Ch. Compost Compote Le
Gloriation du Merle 1598
As Merlot is the grape which ripens first
in Aquitaine,
it is also the grape devoured first by the Merle, or blackbird (Turdus merula). In mounting its revenge with some
humour, Ch. Compost aims this stewy
distinction directly at consumption accompanying the great pie devised by its
consultant de cuisine Giovanni de’ Rosselli, the artifice of which is achieved
thus: “Make the coffin of a great Pie or pasty, in the bottome whereof make a
hole as big as your fist, or bigger if you will, let the sides of the coffin be
some what higher than ordinary Pies, which done, put it full of flower and bake
it, and being baked, open the hole in the bottome, and take out the
flower. Then, having a Pie of the
bignesse of the hole in the bottome of the coffin aforesaid, you shal put it
into the coffin, withal put into the said coffin round about the aforesaid Pie
as many small live birds as the empty coffin will hold, besides the pie
aforesaid. And this is to be done at
such time as you send the Pie to the table, and set before the guests: where
the uncovering or cutting up the lid of the great Pie, all the Birds will flie
out, which is to delight and pleasure shew to the company. And because they shall not bee altogether
mocked, you shall cut open the small Pie, and in this sort tart you may make
many others, the like you may do with a Tart.” Use the Merlot with the cooked
blackbirds in your inner pies, make too a topping gravy of it, also serve it
fresh from jugs for toast raising as the living birdies are released through
the crust. To provide a fine opportunity for wagers whilst protecting your
unpicked grapes, close the windows and pass the .410 round the table with the
port.
Steelojex
Taxi Spackasity Gonas Glosav Blanco 2099
You know the lick of a clean urinal? Clean, I mean, with the big lollies down the
trough at the bottom. That lovely
reassuring whiff of clean? Take your
taxi cab. Before the
hyper-normal-smelling Punjabis took over the cabs and made them clean, most
taxis smelt like a dirty public toilet, even though we don’t smoke ’em up
anymore on account of the law replacing the lure and the lore. Then you got one that smelt like a clean
toilet, usually because of that little blotting paper Christmas tree swinging
by its neck from the rear view mirror, exuding the overwhelming stink of
clean. Whatter you gonna do? Which taxi are you gonna drink? I’ll never forget the
floral bouquet of the cab the Hon. Tom Koutsantonis MP drove for Bill
Gonas’s Adelaide Independent when he’d shuttle me between the Exeter Thirst
Emporium and the square named after the first bloke in South Australia to get a knighthood, where I
sometimes slept. Tom sweated a lot in
his neat poly uniform in the summer, and in the winter, too, for that matter,
but you could depend on him getting you there quick. He was a man on the make. When he became the
Minister for Road Safety a bit later on, and somebody advised the electorate of
some 58 traffic offences and over $10,000 of unpaid fines, they fired him from
Road Safety and put him in charge of everything radioactive, like the world’s
biggest uranium mine. So bugger this wine.

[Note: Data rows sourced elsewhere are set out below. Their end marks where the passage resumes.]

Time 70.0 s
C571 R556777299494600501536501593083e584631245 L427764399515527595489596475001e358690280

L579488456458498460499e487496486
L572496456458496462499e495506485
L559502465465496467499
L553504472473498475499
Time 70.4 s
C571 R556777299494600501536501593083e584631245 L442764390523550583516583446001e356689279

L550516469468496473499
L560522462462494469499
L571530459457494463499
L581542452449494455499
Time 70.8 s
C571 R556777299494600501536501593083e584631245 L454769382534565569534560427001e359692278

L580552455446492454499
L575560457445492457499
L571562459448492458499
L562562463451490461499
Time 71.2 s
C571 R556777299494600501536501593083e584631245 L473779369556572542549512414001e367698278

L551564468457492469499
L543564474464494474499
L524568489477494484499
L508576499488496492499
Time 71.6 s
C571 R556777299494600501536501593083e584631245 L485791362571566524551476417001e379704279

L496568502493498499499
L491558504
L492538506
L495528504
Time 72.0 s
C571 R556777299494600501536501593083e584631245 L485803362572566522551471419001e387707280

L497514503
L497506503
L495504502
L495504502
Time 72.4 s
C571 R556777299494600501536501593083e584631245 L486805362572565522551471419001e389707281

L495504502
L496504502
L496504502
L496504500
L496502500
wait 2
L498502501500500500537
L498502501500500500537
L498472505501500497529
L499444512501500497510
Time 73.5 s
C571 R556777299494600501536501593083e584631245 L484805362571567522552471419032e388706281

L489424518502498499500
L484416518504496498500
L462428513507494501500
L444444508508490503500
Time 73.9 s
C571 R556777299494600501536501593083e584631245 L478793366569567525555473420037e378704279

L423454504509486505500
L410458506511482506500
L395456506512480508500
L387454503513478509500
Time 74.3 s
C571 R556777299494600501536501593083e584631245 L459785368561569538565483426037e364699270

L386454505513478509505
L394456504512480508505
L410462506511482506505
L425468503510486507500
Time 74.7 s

Tom’s clean now, he's doing a really good job, and I wanna drink the uranium mine. I was in that
business. It’ll have a longer finish.
This fledgeling blackbird came from a nest in the rafters outside my kitchen door. I photographed it on the back of the ute after it had taken its first flight. That involved about six metres of flopping leading it to crash into that grille, then it did a great big "whew!" and spent some time having a very confused look around. All I could do was say "Welcome to the world, Sunshine" and let it find its own way home.
These reviews of imaginary wines are from the comic I made with George Grainger Aldridge in 2013, called Evidence of Vineyards on Mars. I'm about to hit George with a draft text of my translation of the Gospel According to Mark, so he can dream up some visions. I expect it to go on all Australian school curricula.